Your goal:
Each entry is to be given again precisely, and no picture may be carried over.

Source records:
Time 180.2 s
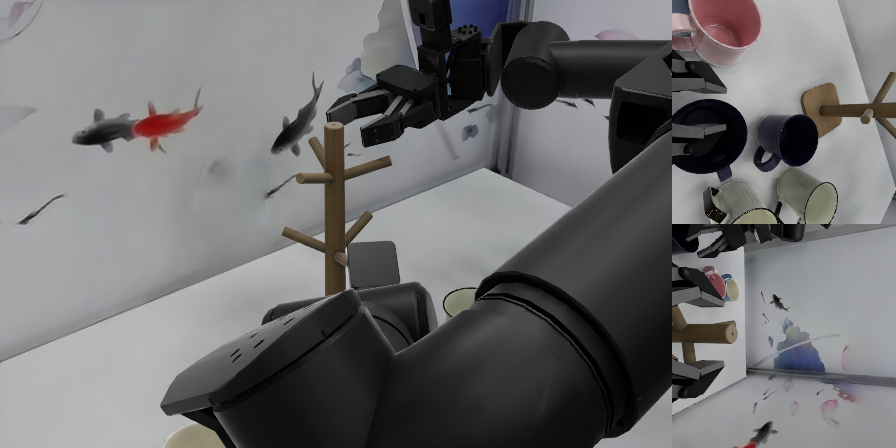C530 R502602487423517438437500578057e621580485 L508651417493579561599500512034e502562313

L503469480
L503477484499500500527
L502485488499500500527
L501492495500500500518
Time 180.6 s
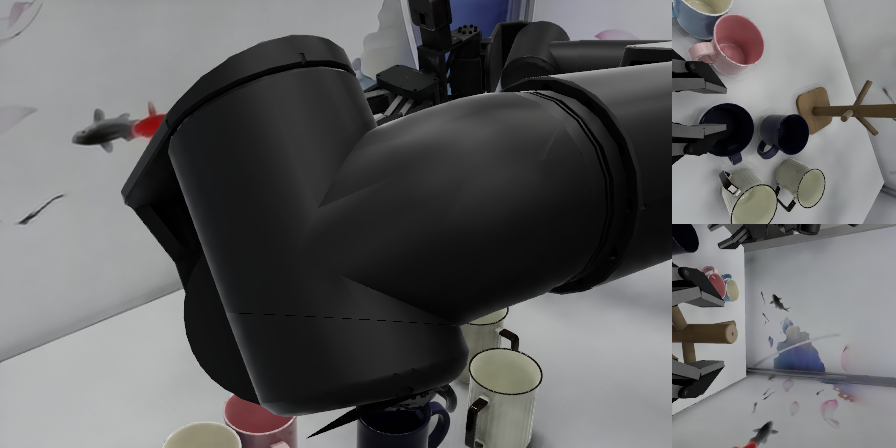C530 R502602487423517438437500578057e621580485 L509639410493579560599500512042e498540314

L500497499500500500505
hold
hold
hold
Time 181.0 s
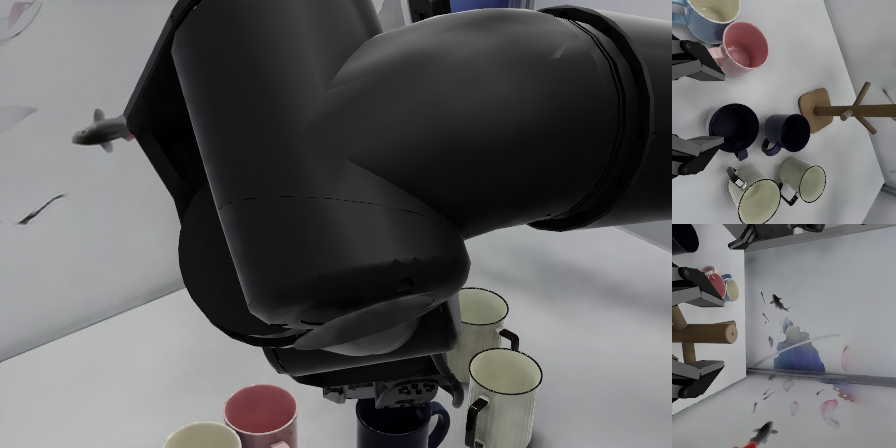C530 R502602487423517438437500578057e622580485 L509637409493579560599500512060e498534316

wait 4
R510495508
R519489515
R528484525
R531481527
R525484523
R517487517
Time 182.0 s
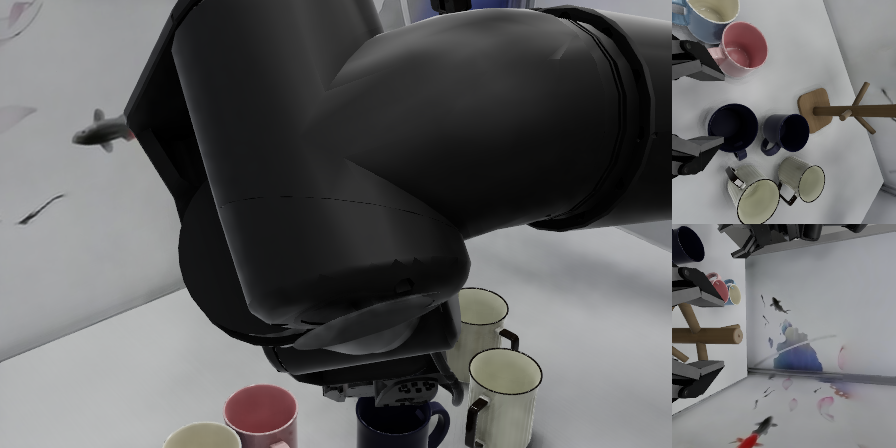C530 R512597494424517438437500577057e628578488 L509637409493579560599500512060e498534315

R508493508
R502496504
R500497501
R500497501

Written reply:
Time 180.2 s
C530 R502602487423517438437500578057e621580485 L508651417493579561599500512034e502562313

L503469480
L503477484499500500527
L502485488499500500527
L501492495500500500518
Time 180.6 s
C530 R502602487423517438437500578057e621580485 L509639410493579560599500512042e498540314

L500497499500500500505
hold
hold
hold
Time 181.0 s
C530 R502602487423517438437500578057e622580485 L509637409493579560599500512060e498534316

wait 4
R510495508
R519489515
R528484525
R531481527
R525484523
R517487517
Time 182.0 s
C530 R512597494424517438437500577057e628578488 L509637409493579560599500512060e498534315

R508493508
R502496504
R500497501
R500497501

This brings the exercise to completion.